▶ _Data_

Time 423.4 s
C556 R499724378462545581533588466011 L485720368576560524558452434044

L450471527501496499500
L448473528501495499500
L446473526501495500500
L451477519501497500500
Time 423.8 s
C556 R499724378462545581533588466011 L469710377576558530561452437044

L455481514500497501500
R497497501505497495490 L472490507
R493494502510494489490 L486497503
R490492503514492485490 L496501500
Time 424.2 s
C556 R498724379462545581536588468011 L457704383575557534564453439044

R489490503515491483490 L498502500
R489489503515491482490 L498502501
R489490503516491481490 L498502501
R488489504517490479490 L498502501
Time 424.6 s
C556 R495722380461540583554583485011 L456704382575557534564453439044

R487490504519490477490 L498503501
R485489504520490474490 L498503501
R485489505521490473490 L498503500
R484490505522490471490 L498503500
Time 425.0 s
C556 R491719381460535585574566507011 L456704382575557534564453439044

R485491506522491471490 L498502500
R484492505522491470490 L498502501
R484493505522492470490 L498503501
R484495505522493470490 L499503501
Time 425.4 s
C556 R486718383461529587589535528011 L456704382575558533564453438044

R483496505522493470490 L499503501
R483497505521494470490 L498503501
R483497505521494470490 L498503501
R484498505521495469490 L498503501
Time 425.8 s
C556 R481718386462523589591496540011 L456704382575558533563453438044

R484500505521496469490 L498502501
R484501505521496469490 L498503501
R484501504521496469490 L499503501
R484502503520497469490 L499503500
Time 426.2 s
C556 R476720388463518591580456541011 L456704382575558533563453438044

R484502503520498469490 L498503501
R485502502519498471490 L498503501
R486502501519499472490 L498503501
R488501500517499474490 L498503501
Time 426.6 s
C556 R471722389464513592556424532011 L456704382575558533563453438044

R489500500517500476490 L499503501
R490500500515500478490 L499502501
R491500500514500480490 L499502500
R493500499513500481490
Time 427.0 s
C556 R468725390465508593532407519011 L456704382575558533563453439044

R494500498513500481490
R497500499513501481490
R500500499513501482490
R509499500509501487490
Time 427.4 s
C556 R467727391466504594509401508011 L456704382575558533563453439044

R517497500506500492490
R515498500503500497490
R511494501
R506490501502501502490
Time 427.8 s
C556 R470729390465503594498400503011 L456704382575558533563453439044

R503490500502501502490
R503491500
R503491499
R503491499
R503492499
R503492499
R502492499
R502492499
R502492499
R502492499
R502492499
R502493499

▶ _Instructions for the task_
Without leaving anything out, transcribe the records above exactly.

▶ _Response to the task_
Time 423.4 s
C556 R499724378462545581533588466011 L485720368576560524558452434044

L450471527501496499500
L448473528501495499500
L446473526501495500500
L451477519501497500500
Time 423.8 s
C556 R499724378462545581533588466011 L469710377576558530561452437044

L455481514500497501500
R497497501505497495490 L472490507
R493494502510494489490 L486497503
R490492503514492485490 L496501500
Time 424.2 s
C556 R498724379462545581536588468011 L457704383575557534564453439044

R489490503515491483490 L498502500
R489489503515491482490 L498502501
R489490503516491481490 L498502501
R488489504517490479490 L498502501
Time 424.6 s
C556 R495722380461540583554583485011 L456704382575557534564453439044

R487490504519490477490 L498503501
R485489504520490474490 L498503501
R485489505521490473490 L498503500
R484490505522490471490 L498503500
Time 425.0 s
C556 R491719381460535585574566507011 L456704382575557534564453439044

R485491506522491471490 L498502500
R484492505522491470490 L498502501
R484493505522492470490 L498503501
R484495505522493470490 L499503501
Time 425.4 s
C556 R486718383461529587589535528011 L456704382575558533564453438044

R483496505522493470490 L499503501
R483497505521494470490 L498503501
R483497505521494470490 L498503501
R484498505521495469490 L498503501
Time 425.8 s
C556 R481718386462523589591496540011 L456704382575558533563453438044

R484500505521496469490 L498502501
R484501505521496469490 L498503501
R484501504521496469490 L499503501
R484502503520497469490 L499503500
Time 426.2 s
C556 R476720388463518591580456541011 L456704382575558533563453438044

R484502503520498469490 L498503501
R485502502519498471490 L498503501
R486502501519499472490 L498503501
R488501500517499474490 L498503501
Time 426.6 s
C556 R471722389464513592556424532011 L456704382575558533563453438044

R489500500517500476490 L499503501
R490500500515500478490 L499502501
R491500500514500480490 L499502500
R493500499513500481490
Time 427.0 s
C556 R468725390465508593532407519011 L456704382575558533563453439044

R494500498513500481490
R497500499513501481490
R500500499513501482490
R509499500509501487490
Time 427.4 s
C556 R467727391466504594509401508011 L456704382575558533563453439044

R517497500506500492490
R515498500503500497490
R511494501
R506490501502501502490
Time 427.8 s
C556 R470729390465503594498400503011 L456704382575558533563453439044

R503490500502501502490
R503491500
R503491499
R503491499
R503492499
R503492499
R502492499
R502492499
R502492499
R502492499
R502492499
R502493499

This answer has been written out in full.